Dane Jasper | Crain's San Francisco

In this ongoing series, we ask executives, entrepreneurs and business leaders about mistakes that have shaped their business philosophy.

Dane Jasper

Background:  

Santa Rosa-based Sonic is an independent telecommunications company and internet service provider that serves as a competitive local exchange carrier in 125 cities in the state, including San Francisco.

The Mistake:

My mistake was not looking beyond the immediate market and not realizing we needed to behave differently from our competitors.

Sonic is a regional competitive telecommunications carrier. That makes us the David to our national Goliaths: the big national cable and telephone companies.

In 2006, we began construction of our own network to deliver internet access and telephone services. When we designed our products, we priced them at different speeds and different prices, as consumers expect. In our industry that means that 5 megabits costs $30, and 10 megabits of internet access costs $35 and 15 megabits costs $40, and so on.

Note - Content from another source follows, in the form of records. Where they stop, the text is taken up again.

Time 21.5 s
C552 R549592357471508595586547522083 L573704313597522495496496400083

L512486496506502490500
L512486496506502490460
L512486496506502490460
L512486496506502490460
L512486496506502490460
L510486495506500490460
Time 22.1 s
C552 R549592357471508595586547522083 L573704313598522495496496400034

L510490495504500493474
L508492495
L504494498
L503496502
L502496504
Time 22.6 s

Our incumbent competitors each had three to five different tiers of speed and price, so we launched at five different speeds and five different price points, similar to the model they used. The result was—after we spent two years and millions of dollars building this network—our business was completely flat. We spent a year operating the network and trying to understand why we weren’t succeeding.

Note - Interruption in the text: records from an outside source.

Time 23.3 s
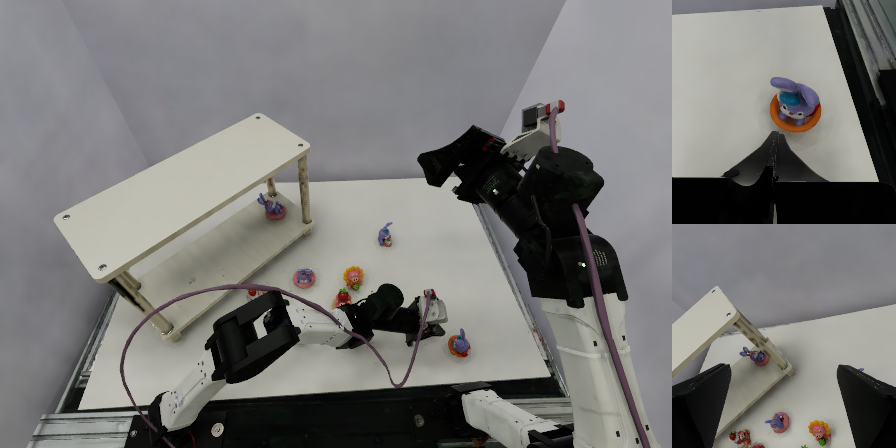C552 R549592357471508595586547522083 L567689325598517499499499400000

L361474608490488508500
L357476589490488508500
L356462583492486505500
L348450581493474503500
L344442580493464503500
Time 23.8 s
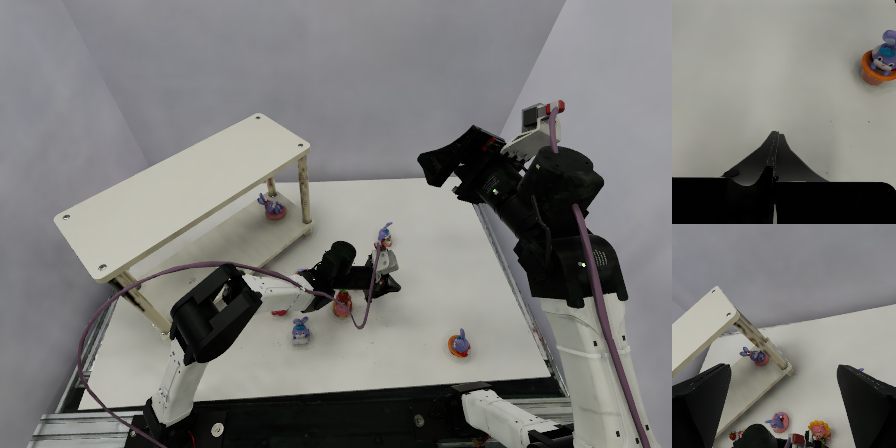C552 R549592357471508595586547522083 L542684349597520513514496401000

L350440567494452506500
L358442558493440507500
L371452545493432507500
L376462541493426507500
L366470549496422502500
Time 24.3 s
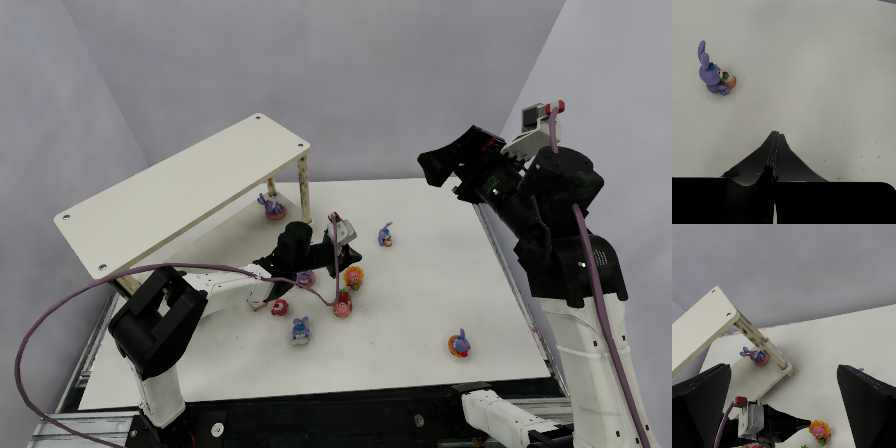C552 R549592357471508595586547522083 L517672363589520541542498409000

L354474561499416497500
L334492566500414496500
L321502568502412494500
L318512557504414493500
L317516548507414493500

In 2009, I saw this article that outlined this all-in-one price business model that had proven to be very disruptive in Europe.

In doing that, you can say, the cost of doing this is “X” dollars, whether internet access is one speed or another, or whether long distance is included or not included. You can throw in all those things for one price because your costs are totally flat across.

So that was the realization moment, and I said, “Oh wow, why didn’t I figure this out before?”

It’s critical for business leaders to look beyond the market they operate in and seek approaches that are different from the competitors they seek to unseat.

The Lesson

We woke up in 2009 and we realized we had made a horrendous mistake. We had behaved like an incumbent who was needing to engage in market segmentation to maximize revenue artificially out of every household.

It took us a number of months to change the billing platforms, the marketing platforms and the sales platforms, and we launched that in 2010 and growth tripled.

It was an interesting and humbling experience when I look back at it. It took off the blinders and allowed me to see things another way.

It’s critical for business leaders to look beyond the market they operate in and seek approaches that are different from the competitors they seek to unseat.

 

Follow Dane Jasper on Twitter @dane

​Photo courtesy of Dane Jasper.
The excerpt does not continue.